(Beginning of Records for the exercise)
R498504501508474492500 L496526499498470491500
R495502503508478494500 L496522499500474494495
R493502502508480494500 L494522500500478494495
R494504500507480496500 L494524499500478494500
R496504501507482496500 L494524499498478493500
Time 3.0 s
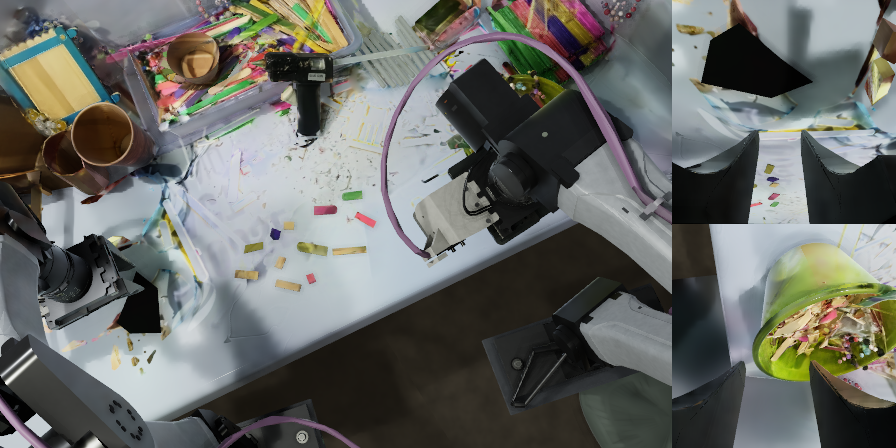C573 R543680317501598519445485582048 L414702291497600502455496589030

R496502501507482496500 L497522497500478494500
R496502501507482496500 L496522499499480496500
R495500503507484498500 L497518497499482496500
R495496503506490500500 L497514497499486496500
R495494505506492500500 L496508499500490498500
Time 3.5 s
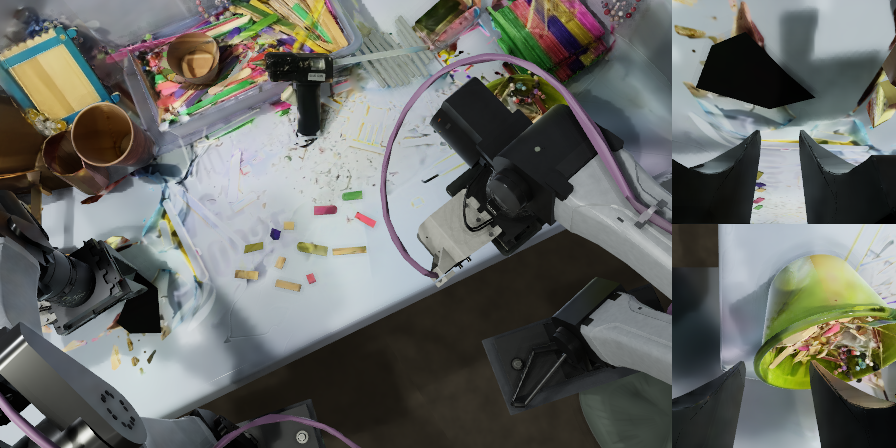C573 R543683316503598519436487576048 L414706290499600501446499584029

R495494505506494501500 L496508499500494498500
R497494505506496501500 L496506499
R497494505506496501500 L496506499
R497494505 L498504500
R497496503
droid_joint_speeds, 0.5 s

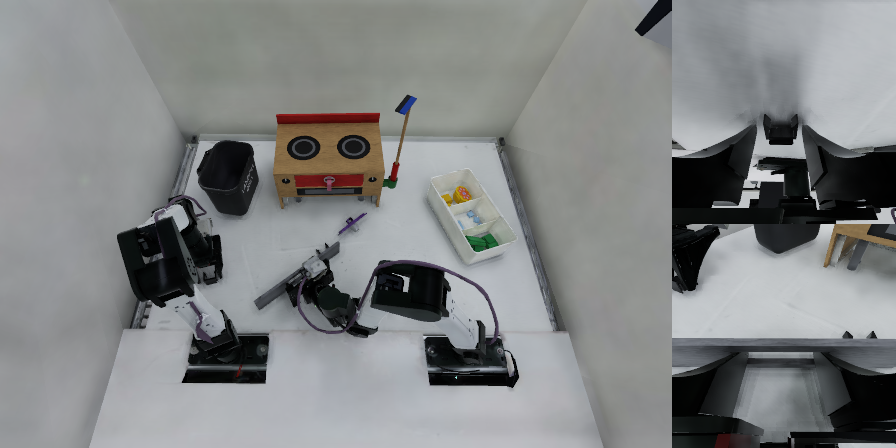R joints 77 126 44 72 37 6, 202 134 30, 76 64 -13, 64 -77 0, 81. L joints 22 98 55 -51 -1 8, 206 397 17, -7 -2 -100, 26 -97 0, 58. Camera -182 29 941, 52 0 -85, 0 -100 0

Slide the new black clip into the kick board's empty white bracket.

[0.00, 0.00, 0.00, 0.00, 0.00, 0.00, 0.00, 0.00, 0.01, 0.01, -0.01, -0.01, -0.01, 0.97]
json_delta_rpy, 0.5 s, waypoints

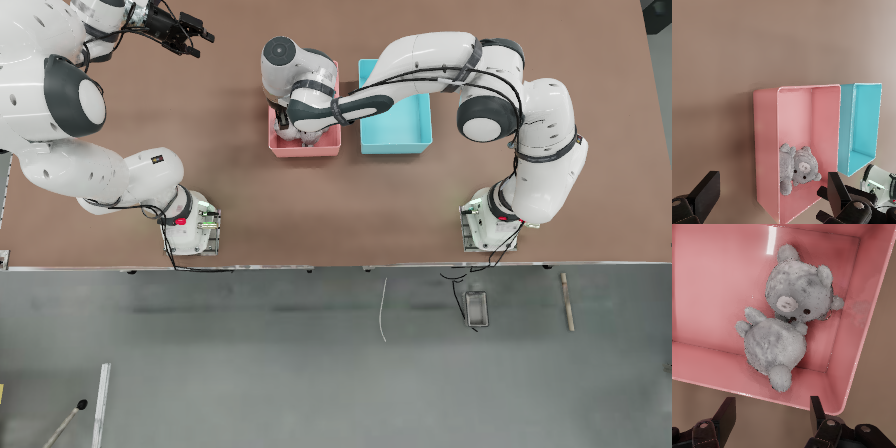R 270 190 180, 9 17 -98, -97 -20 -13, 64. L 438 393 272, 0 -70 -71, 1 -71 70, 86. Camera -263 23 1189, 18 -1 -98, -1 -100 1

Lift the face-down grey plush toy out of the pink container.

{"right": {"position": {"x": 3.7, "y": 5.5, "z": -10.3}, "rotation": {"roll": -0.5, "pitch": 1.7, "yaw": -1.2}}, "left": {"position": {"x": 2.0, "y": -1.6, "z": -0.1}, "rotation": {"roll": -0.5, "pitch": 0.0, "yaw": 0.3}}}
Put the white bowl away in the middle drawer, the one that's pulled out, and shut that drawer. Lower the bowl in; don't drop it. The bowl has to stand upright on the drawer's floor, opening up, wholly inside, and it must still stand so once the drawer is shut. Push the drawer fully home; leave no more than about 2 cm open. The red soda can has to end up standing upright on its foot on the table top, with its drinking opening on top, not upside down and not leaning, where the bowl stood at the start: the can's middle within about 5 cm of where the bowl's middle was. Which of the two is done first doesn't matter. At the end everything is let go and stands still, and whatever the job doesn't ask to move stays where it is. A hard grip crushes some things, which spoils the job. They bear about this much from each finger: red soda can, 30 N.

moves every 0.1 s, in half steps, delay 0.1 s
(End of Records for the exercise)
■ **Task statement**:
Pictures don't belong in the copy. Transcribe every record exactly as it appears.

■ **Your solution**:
R498504501508474492500 L496526499498470491500
R495502503508478494500 L496522499500474494495
R493502502508480494500 L494522500500478494495
R494504500507480496500 L494524499500478494500
R496504501507482496500 L494524499498478493500
Time 3.0 s
C573 R543680317501598519445485582048 L414702291497600502455496589030

R496502501507482496500 L497522497500478494500
R496502501507482496500 L496522499499480496500
R495500503507484498500 L497518497499482496500
R495496503506490500500 L497514497499486496500
R495494505506492500500 L496508499500490498500
Time 3.5 s
C573 R543683316503598519436487576048 L414706290499600501446499584029

R495494505506494501500 L496508499500494498500
R497494505506496501500 L496506499
R497494505506496501500 L496506499
R497494505 L498504500
R497496503
droid_joint_speeds, 0.5 s

R joints 77 126 44 72 37 6, 202 134 30, 76 64 -13, 64 -77 0, 81. L joints 22 98 55 -51 -1 8, 206 397 17, -7 -2 -100, 26 -97 0, 58. Camera -182 29 941, 52 0 -85, 0 -100 0

Slide the new black clip into the kick board's empty white bracket.

[0.00, 0.00, 0.00, 0.00, 0.00, 0.00, 0.00, 0.00, 0.01, 0.01, -0.01, -0.01, -0.01, 0.97]
json_delta_rpy, 0.5 s, waypoints

R 270 190 180, 9 17 -98, -97 -20 -13, 64. L 438 393 272, 0 -70 -71, 1 -71 70, 86. Camera -263 23 1189, 18 -1 -98, -1 -100 1

Lift the face-down grey plush toy out of the pink container.

{"right": {"position": {"x": 3.7, "y": 5.5, "z": -10.3}, "rotation": {"roll": -0.5, "pitch": 1.7, "yaw": -1.2}}, "left": {"position": {"x": 2.0, "y": -1.6, "z": -0.1}, "rotation": {"roll": -0.5, "pitch": 0.0, "yaw": 0.3}}}
Put the white bowl away in the middle drawer, the one that's pulled out, and shut that drawer. Lower the bowl in; don't drop it. The bowl has to stand upright on the drawer's floor, opening up, wholly inside, and it must still stand so once the drawer is shut. Push the drawer fully home; leave no more than about 2 cm open. The red soda can has to end up standing upright on its foot on the table top, with its drinking opening on top, not upside down and not leaning, where the bowl stood at the start: the can's middle within about 5 cm of where the bowl's middle was. Which of the two is done first doesn't matter. At the end everything is let go and stands still, and whatever the job doesn't ask to move stays where it is. A hard grip crushes some things, which spoils the job. They bear about this much from each finger: red soda can, 30 N.

moves every 0.1 s, in half steps, delay 0.1 s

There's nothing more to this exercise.